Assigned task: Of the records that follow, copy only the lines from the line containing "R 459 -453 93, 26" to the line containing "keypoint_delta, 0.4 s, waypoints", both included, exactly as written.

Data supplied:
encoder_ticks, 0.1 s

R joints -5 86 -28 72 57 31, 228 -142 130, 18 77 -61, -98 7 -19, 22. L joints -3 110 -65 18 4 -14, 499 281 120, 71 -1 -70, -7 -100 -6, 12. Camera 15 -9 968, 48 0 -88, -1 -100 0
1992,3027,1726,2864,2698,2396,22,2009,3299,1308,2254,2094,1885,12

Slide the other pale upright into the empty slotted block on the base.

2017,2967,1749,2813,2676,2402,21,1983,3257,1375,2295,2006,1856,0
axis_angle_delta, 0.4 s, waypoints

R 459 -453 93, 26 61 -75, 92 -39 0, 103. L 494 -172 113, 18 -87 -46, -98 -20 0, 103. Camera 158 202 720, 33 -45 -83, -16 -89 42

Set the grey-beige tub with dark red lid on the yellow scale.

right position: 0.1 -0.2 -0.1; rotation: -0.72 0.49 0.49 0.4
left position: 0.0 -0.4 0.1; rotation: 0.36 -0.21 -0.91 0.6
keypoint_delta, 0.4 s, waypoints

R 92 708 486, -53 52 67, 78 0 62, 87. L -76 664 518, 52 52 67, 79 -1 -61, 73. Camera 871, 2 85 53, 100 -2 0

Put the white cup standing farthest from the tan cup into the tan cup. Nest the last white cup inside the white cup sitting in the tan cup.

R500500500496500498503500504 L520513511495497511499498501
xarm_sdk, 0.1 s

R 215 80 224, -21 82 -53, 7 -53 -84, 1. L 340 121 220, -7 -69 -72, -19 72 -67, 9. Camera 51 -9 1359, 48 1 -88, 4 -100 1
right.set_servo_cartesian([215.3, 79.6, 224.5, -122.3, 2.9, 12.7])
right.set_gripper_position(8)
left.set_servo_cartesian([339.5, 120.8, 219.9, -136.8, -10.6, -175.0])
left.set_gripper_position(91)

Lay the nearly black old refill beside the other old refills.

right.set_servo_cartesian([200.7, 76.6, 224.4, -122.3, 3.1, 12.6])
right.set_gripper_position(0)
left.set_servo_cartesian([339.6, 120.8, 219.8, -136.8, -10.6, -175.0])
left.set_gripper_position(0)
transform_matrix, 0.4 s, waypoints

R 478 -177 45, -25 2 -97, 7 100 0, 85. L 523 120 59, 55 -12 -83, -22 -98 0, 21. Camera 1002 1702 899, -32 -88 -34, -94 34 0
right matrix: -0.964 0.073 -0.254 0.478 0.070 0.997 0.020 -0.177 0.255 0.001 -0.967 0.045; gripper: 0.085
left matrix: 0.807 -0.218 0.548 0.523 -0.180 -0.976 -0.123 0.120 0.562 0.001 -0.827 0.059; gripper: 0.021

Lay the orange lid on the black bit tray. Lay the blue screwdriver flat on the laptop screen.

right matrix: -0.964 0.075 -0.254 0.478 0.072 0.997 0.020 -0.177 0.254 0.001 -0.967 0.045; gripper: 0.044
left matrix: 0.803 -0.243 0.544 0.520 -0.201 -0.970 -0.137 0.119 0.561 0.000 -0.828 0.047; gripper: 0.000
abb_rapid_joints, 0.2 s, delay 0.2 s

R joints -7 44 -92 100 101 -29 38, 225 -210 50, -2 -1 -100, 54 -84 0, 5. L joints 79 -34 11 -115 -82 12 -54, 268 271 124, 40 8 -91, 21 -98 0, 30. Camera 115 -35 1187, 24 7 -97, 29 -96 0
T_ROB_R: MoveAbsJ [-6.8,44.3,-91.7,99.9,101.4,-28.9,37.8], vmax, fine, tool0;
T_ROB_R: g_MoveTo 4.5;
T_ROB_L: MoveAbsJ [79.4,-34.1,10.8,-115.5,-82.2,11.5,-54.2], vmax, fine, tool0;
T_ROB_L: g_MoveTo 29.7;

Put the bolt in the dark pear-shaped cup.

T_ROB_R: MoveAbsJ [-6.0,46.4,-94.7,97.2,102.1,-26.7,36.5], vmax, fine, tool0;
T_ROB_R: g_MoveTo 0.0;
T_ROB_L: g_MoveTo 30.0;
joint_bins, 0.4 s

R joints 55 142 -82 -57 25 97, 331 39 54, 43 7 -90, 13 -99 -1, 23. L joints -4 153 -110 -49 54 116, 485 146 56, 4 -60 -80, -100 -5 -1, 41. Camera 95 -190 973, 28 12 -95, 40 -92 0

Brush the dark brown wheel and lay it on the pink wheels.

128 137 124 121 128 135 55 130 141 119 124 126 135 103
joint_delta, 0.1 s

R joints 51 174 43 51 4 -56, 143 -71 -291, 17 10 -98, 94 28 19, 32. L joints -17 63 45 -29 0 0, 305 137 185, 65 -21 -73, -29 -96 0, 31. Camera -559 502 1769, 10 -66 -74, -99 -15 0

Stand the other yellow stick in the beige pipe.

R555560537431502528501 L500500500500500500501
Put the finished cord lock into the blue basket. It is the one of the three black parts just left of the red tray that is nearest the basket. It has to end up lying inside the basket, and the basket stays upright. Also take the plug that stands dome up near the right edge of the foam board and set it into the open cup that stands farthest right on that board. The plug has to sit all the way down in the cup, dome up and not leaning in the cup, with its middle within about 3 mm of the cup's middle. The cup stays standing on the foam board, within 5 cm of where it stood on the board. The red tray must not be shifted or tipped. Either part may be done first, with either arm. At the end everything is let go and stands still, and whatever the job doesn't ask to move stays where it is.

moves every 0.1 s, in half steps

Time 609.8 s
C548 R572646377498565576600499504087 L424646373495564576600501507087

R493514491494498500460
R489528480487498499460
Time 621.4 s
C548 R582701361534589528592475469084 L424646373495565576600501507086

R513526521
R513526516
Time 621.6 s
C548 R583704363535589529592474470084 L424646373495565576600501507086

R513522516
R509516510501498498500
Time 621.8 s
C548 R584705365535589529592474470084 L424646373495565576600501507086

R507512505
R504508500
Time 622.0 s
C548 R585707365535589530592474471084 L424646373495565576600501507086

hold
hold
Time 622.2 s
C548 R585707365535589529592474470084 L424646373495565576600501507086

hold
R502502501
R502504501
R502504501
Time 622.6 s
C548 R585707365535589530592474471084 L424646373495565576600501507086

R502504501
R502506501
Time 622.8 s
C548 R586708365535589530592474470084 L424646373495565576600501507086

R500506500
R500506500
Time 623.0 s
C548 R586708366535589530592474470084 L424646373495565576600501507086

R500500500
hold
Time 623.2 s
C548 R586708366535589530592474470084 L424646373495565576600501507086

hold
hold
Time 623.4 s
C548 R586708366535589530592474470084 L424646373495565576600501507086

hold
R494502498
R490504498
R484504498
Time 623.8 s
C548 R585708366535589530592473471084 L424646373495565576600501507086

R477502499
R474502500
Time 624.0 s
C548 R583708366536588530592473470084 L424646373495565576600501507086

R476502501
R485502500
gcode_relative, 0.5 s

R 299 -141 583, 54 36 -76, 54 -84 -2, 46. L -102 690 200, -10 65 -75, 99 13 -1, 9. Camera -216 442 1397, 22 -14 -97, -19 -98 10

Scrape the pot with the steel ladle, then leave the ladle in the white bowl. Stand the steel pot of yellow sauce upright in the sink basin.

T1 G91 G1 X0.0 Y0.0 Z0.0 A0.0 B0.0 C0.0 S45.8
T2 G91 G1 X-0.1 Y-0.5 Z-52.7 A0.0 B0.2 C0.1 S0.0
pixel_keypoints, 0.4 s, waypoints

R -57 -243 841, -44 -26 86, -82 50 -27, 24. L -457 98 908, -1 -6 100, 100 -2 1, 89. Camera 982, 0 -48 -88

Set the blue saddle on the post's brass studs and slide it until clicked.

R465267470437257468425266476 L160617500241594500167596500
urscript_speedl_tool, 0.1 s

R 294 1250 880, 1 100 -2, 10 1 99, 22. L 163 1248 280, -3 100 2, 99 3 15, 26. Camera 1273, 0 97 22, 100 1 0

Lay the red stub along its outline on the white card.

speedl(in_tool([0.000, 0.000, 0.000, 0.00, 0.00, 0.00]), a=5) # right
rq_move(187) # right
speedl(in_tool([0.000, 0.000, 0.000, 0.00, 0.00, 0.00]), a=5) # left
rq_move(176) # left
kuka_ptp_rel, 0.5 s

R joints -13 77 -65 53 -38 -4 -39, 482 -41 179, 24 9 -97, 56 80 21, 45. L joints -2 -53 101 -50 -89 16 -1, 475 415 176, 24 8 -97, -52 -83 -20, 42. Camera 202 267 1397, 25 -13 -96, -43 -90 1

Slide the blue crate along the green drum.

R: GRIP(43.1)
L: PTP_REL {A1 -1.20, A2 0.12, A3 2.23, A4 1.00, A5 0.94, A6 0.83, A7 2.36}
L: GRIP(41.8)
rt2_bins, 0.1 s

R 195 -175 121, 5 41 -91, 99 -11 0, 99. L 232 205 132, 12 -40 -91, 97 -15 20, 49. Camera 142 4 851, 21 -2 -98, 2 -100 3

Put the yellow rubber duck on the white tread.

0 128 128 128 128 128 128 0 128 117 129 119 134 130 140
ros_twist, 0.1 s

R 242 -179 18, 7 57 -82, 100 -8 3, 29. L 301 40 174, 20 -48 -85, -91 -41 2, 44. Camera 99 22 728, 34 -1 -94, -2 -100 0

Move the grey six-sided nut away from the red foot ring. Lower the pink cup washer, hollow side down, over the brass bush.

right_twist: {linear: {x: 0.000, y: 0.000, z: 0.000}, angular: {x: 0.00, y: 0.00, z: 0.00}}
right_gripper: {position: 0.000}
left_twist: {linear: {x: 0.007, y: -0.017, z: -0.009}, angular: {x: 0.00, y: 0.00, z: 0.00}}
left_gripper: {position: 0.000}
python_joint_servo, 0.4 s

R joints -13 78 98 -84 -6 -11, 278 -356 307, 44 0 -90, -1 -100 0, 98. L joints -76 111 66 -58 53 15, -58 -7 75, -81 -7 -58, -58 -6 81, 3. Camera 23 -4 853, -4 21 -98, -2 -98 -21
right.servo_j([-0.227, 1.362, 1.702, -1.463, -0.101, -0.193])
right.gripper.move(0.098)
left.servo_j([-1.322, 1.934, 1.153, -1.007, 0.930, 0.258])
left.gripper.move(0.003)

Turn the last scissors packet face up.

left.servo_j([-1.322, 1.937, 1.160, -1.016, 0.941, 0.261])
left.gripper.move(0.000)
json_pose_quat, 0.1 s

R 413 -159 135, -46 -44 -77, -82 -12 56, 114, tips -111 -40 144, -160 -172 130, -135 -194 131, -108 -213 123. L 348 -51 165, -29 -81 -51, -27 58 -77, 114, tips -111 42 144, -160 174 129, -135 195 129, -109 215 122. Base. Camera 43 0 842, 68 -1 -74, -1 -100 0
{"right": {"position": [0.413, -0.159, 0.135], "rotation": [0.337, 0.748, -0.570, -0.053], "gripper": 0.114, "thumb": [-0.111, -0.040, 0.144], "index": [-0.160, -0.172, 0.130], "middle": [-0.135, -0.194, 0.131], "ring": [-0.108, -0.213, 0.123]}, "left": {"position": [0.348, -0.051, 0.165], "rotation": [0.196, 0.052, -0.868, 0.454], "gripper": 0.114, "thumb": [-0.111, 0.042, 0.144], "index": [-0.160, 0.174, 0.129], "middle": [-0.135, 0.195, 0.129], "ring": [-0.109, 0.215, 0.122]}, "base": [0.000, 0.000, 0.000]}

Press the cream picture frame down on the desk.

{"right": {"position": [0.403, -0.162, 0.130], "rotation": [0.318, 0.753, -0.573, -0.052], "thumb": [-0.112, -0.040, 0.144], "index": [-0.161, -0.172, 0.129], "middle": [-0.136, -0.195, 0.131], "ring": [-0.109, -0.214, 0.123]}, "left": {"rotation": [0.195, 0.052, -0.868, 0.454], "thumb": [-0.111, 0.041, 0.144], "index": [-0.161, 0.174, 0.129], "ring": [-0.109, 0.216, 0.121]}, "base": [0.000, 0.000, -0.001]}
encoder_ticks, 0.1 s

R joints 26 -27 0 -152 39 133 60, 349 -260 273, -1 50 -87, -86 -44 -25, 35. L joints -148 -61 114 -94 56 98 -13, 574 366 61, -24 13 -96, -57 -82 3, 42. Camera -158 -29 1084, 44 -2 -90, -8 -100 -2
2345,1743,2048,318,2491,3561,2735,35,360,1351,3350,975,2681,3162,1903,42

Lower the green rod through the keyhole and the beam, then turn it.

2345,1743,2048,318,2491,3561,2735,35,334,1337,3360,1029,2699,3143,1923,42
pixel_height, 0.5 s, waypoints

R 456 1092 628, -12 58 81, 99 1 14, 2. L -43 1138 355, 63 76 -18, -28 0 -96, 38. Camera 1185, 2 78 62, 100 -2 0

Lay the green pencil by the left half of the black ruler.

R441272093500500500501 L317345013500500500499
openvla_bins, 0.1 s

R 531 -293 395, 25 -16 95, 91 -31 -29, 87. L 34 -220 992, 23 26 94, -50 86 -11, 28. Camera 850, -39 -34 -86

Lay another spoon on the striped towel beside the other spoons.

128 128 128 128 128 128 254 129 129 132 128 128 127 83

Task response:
R 459 -453 93, 26 61 -75, 92 -39 0, 103. L 494 -172 113, 18 -87 -46, -98 -20 0, 103. Camera 158 202 720, 33 -45 -83, -16 -89 42

Set the grey-beige tub with dark red lid on the yellow scale.

right position: 0.1 -0.2 -0.1; rotation: -0.72 0.49 0.49 0.4
left position: 0.0 -0.4 0.1; rotation: 0.36 -0.21 -0.91 0.6
keypoint_delta, 0.4 s, waypoints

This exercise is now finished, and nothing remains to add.